Earlier this month, the Parliamentary Budget Office estimated that COVID-19 would worsen the 2019-20 deficit by $70bn and the 2020-21 deficit by $190bn, compared to last December’s Mid-year Economic and Fiscal Outlook.
Both figures are rounding errors compared to the $US3.7 trillion deficit forecast for the free-spending Trump administration. “So we might hold a $5bn bond auction and think it’s large, but they might do one for $US40bn,” Nicholl says.
All up, the AOFM is managing $666bn of Australian government securities on issue, including $574bn of longer-term instruments known as Treasury bonds and $54bn of shorter-term Treasury notes.
Nicholl is not one to fret about the explosion in global debt since the financial crisis, or at least Australia’s contribution to the seemingly never-ending upward spiral.
As a AAA-rated issuer, the nation is in the top-tier of sovereign borrowers measured by financial soundness.
The AOFM chief was always confident the market would take Australia’s funding task in its stride.
“It’s more the rate at which you have to do it than the size of the task,” he says.
“So if you had to get $300bn in a month, that’s different than having to get it over 18 months or two years.”
It still leaves the nuanced issue of whether the RBA is participating in an elaborate money-go-round where it effectively ends up financing the budget deficit.

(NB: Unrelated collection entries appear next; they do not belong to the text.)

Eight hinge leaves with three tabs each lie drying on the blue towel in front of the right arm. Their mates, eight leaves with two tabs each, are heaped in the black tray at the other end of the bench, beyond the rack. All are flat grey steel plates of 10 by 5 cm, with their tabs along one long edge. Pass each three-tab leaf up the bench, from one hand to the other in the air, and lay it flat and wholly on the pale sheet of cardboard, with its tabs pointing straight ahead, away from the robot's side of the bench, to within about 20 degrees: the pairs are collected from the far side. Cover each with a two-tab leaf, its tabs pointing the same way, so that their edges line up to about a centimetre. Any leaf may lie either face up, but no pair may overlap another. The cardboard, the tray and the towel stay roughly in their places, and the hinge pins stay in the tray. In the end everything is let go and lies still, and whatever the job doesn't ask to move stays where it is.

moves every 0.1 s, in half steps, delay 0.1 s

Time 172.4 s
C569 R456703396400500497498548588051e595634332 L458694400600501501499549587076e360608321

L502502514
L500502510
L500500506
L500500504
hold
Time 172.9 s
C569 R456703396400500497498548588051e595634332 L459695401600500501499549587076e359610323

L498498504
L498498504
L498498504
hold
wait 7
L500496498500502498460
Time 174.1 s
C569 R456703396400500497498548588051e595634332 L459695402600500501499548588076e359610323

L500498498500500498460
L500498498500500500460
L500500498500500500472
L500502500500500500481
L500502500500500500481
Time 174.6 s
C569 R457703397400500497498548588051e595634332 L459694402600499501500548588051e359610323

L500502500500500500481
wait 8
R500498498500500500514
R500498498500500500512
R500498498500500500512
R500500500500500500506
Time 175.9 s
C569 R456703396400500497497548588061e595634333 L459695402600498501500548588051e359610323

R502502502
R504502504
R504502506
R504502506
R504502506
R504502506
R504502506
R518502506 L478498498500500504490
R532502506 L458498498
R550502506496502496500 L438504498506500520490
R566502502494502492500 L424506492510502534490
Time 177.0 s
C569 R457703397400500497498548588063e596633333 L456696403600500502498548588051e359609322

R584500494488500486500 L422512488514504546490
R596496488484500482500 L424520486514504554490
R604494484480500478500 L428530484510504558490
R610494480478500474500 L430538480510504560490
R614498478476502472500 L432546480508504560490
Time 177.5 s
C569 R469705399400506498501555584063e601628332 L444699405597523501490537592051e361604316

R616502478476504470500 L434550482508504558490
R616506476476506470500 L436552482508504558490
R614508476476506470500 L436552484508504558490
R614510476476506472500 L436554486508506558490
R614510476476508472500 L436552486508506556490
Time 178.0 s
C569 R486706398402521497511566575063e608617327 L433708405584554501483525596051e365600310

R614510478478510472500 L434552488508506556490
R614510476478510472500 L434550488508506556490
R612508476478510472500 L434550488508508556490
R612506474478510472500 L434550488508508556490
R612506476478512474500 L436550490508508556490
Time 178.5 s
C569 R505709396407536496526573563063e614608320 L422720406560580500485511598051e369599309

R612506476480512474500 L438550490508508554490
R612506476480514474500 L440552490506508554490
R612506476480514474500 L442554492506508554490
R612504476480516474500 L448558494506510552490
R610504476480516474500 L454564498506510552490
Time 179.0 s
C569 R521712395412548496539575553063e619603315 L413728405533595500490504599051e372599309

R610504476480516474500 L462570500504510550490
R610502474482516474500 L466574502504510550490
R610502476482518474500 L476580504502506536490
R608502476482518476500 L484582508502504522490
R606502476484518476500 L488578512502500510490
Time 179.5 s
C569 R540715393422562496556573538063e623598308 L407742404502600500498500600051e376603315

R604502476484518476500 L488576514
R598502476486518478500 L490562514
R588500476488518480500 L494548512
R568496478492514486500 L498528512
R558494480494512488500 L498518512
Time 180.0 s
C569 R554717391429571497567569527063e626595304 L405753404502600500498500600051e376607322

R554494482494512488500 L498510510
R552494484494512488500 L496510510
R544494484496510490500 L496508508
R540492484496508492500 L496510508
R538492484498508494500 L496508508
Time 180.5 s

Lowe was quick to shoot this proposition down. It starts with the AOFM issuing bonds, which are purchased by the RBA on the secondary market, which trigger a coupon payment to the central bank, which is transmitted to the government as dividends.
The governor insisted in April that the RBA doesn’t finance the government; instead, the government finances itself in the market.
“One of the underlying principles of Australia’s institutional arrangements is the separation of monetary and fiscal policy,” Lowe said. “This principle has served the country well.
“While we are not directly financing the government, our bond purchases are affecting the market price that the government pays to raise debt.
“But our actions should not be confused with the Reserve Bank financing the government.”
Unsurprisingly, Nicholl supports Lowe, but agrees that it “depends on who you ask”.
“The RBA wasn’t buying directly from us,” he says.
“It’s a moot point if they’re taking stock away from the banks and enabling them to buy bonds from us, but the bonds that the RBA bought from the trading banks are not the same as the ones we were issuing as part of the program.”